Торбьёрн поднял брови.

– Уж не считаешь ли ты, что я надул Торира Мореплавателя?

– Я только хотела оказать, что ты получил за свои товары хорошие вещи.

– Это верно. Каждая рачительная хозяйка сможет вычислить, что требуется ее домочадцам, а многие мужчины не заботятся о подсчете локтей и бочек, марок и фунтов, когда начинают торговаться. Торир отлично знает об этом и намеревается таким образом разбогатеть.

– Хорошо все же, что ты так много всего купил, потому что у нас больше нечего менять…

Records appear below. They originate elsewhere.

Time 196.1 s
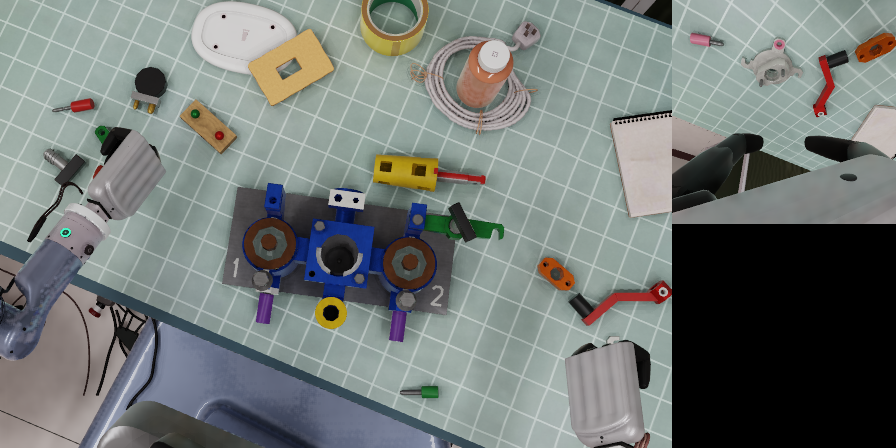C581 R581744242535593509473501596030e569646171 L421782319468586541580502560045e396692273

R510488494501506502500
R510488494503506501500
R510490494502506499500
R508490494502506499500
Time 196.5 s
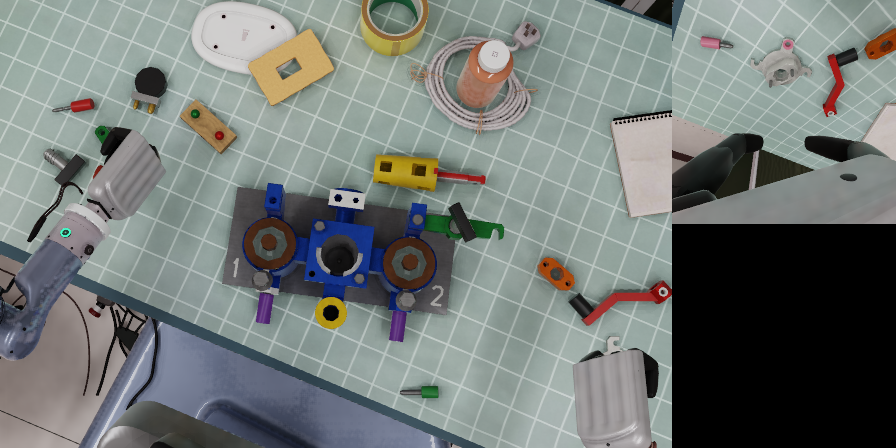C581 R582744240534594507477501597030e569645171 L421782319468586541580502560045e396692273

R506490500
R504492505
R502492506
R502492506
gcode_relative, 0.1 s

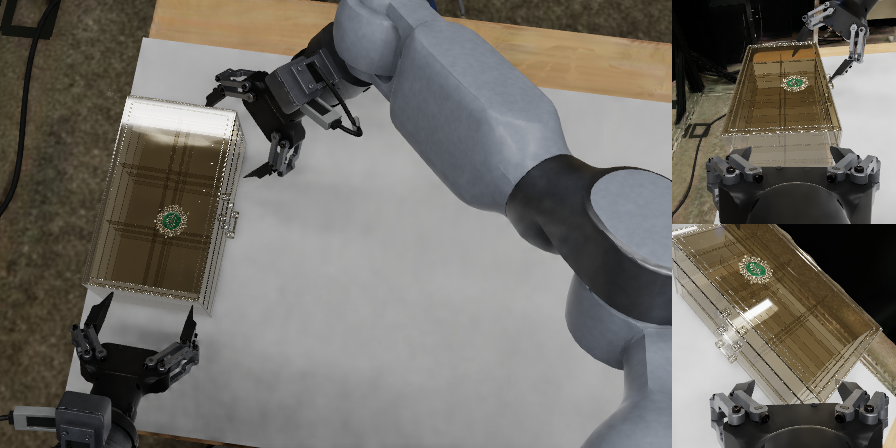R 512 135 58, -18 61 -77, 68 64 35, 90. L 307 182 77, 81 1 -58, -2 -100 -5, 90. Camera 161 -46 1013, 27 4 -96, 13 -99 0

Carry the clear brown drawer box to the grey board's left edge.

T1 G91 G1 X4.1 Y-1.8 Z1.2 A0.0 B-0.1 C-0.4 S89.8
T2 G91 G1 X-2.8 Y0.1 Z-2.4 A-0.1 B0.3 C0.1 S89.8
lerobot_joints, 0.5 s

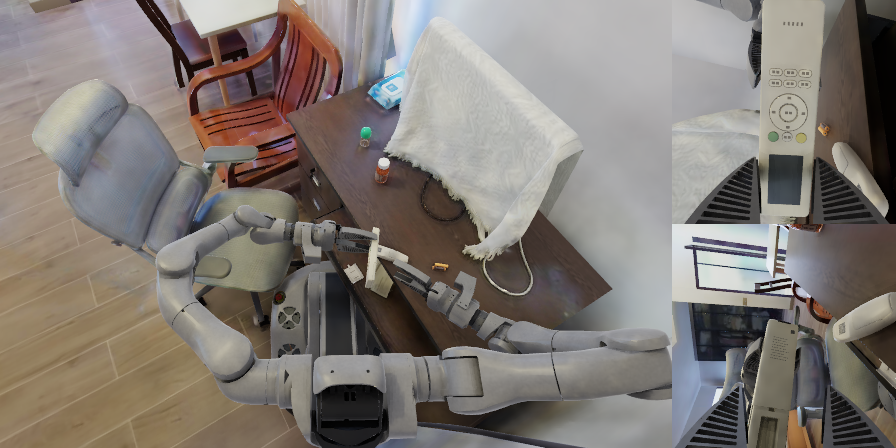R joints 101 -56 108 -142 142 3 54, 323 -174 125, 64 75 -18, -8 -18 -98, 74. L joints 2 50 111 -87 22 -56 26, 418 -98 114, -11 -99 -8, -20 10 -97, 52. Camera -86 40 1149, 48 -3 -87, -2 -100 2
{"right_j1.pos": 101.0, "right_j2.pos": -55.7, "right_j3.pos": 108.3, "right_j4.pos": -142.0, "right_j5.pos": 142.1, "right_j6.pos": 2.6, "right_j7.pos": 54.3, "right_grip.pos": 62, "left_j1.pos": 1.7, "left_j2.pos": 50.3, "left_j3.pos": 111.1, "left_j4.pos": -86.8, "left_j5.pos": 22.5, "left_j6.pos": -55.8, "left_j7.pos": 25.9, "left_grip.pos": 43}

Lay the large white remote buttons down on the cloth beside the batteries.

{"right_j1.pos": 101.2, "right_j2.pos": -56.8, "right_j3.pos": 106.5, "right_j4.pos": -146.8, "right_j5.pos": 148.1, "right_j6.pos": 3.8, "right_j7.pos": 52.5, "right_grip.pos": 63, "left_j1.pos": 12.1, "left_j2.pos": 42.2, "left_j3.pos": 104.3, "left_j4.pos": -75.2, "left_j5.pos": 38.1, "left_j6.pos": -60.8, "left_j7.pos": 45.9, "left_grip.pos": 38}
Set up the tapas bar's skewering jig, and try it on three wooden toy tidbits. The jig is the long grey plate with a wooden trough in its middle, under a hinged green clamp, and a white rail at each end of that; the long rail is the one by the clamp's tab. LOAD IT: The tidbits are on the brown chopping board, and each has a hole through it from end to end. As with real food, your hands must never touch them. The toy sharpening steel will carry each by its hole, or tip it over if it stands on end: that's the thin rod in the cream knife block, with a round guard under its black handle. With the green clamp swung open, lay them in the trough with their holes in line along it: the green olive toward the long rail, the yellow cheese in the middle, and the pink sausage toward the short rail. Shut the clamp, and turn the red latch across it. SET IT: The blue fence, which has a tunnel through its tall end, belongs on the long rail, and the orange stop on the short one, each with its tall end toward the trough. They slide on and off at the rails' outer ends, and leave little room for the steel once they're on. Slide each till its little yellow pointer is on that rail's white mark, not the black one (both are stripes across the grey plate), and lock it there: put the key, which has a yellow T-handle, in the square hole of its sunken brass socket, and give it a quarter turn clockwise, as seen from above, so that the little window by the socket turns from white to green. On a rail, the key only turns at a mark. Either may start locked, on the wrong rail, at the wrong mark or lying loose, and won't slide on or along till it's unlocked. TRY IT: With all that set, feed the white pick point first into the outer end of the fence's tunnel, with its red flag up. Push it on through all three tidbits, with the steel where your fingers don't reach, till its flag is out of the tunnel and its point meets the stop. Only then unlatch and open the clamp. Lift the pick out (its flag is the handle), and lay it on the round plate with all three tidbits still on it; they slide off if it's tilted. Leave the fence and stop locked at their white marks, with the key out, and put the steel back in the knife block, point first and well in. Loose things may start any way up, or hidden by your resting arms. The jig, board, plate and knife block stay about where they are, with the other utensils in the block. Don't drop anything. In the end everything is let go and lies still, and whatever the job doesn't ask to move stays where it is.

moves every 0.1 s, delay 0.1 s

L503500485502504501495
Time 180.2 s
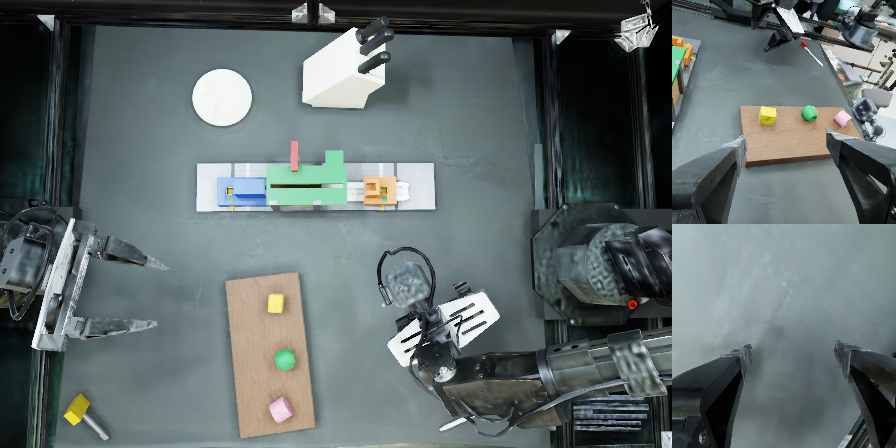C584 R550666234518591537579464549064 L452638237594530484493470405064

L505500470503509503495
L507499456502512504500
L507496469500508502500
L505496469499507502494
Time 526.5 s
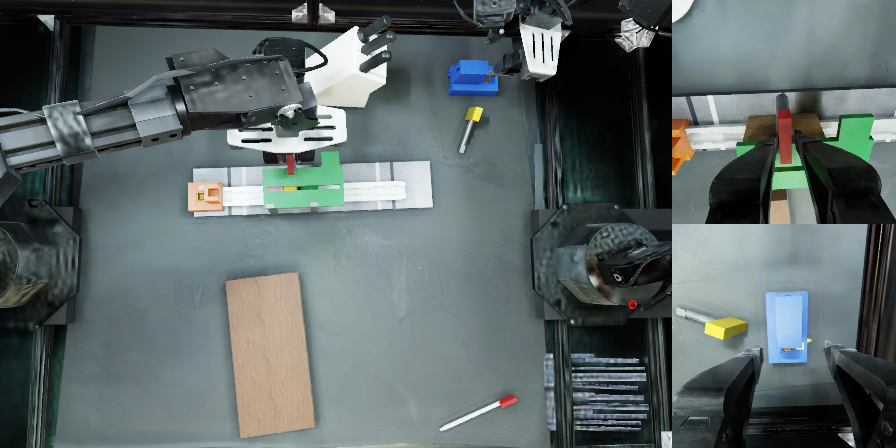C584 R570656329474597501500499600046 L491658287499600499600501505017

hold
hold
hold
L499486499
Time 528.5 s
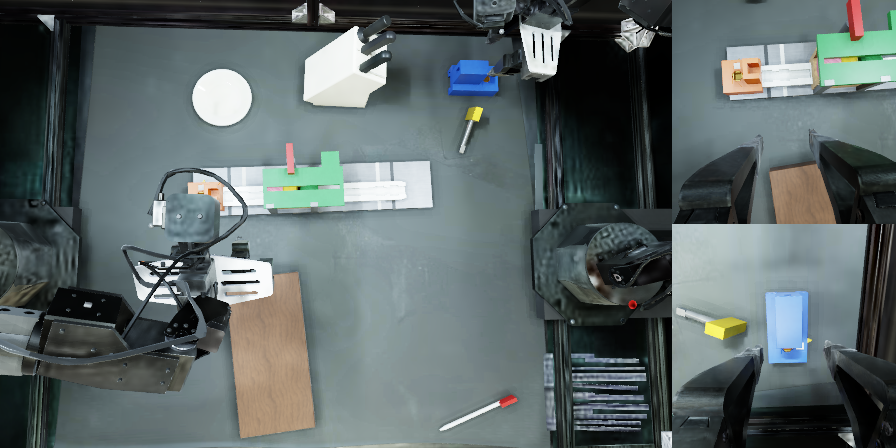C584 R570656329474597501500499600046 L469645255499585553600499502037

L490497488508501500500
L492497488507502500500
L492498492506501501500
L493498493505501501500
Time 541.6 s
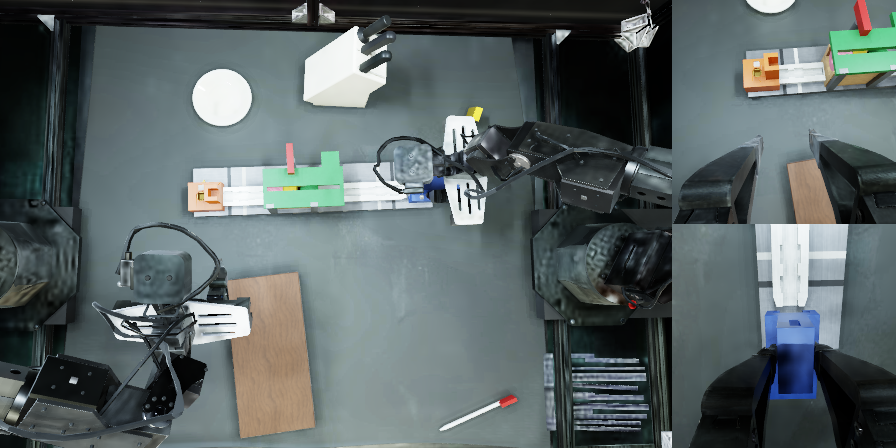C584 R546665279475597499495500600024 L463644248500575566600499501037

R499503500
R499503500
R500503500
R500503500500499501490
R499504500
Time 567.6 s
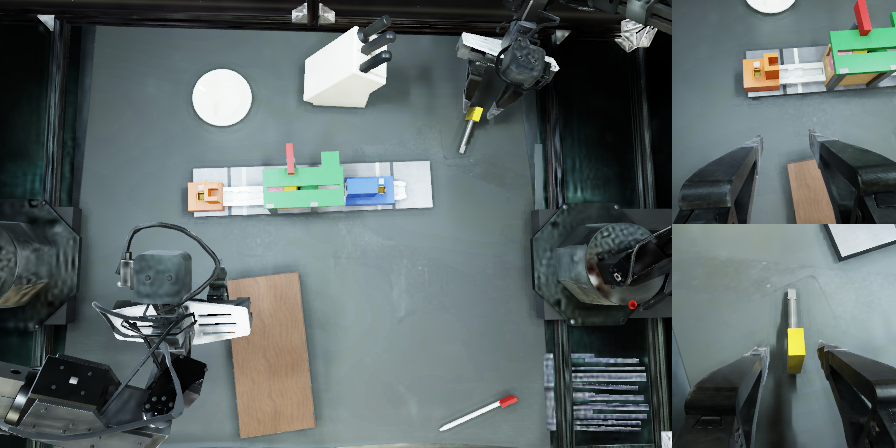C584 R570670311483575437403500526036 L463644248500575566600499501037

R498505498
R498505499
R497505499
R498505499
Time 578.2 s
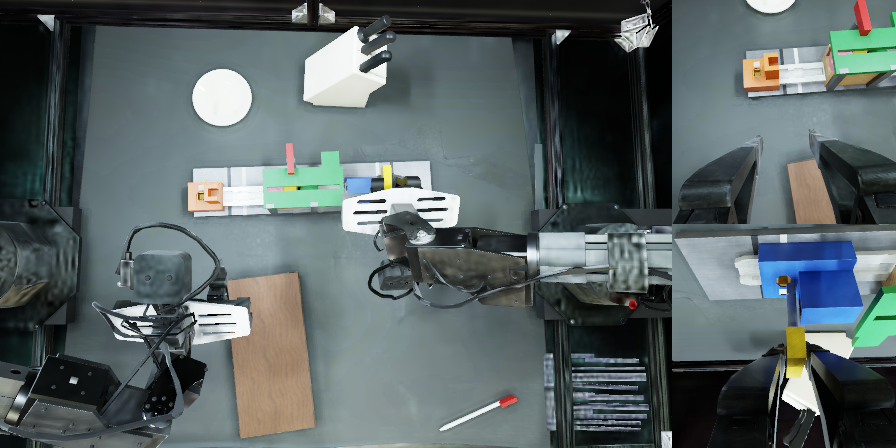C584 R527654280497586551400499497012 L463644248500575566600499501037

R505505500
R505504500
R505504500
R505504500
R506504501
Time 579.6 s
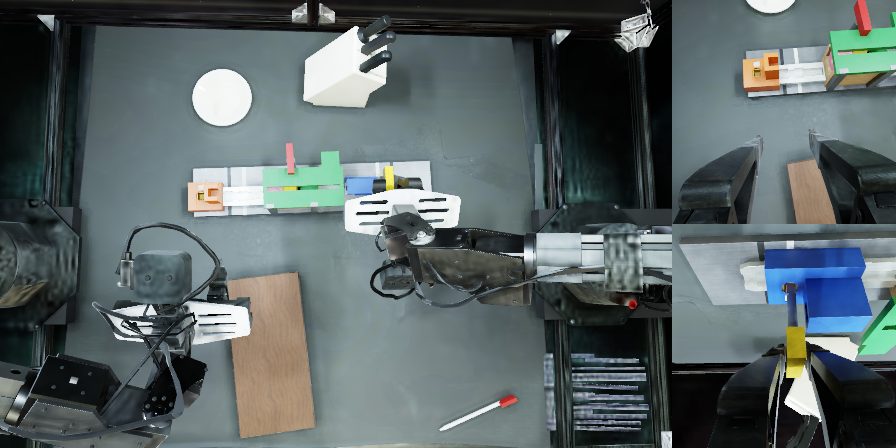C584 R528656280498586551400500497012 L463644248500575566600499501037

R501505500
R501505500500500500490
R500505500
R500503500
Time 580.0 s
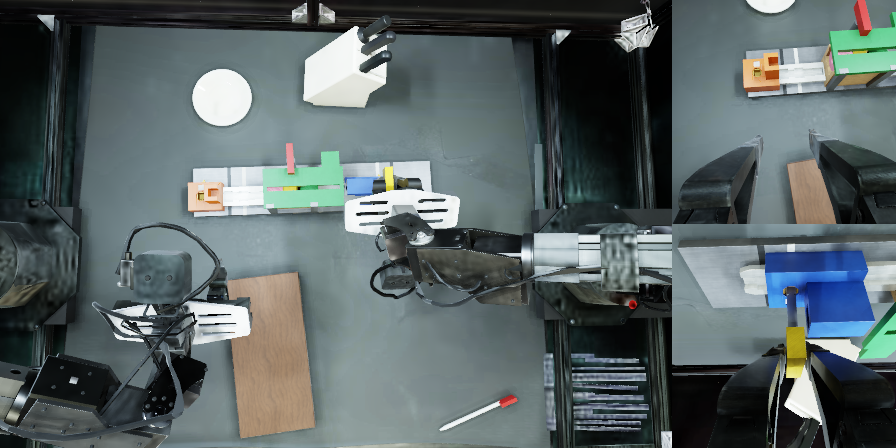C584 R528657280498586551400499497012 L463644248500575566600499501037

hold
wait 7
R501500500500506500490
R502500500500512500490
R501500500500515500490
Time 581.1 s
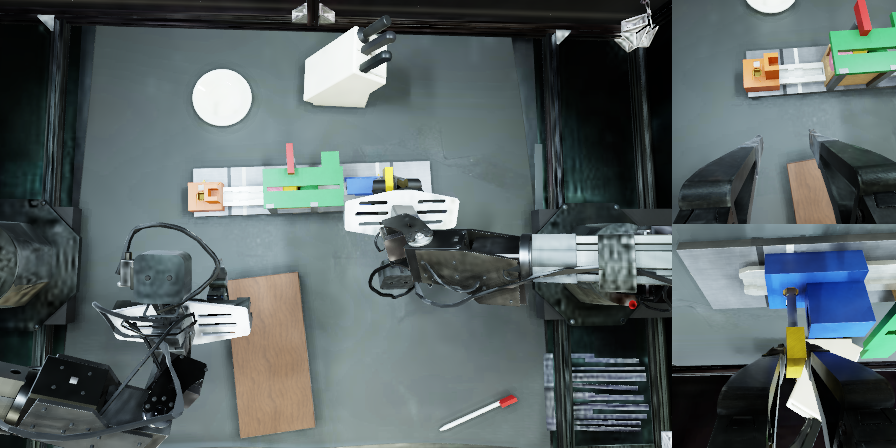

– Ну нет, у нас еще есть в запасе славная шкура: это шкура белого медведя, которого убил Ульв на Херьольвовом Мысе, хотя я не уверен в том, что летом к нам пожалуют еще другие купцы. Но если потребуется, мы сможем продать кое-какие запасы гагачьего пуха.

Когда на фьорд вернулся хохлач, к берегам Гренландии подошел еще один торговый корабль, и Торбьёрн снова отправился в Братталид. Вечером он привез Гудрид сверток, и она развернула его при свете заката. Это был ярко-красный шелк, затканный цветами, и он выглядел как живой в косых, золотистых лучах солнца. Гудрид застыла, молча переводя глаза с шелка на отца и обратно. За такой товар он наверняка отдал больше, чем просто медвежью шкуру и гагачий пух.

Торбьёрн рассудительно молвил:

– Скоро тебе понадобится праздничный наряд.

Гудрид наклонила голову, боясь, что щеки ее будут пунцовее этого шелка. Через пару недель вернется домой Торстейн со своими людьми.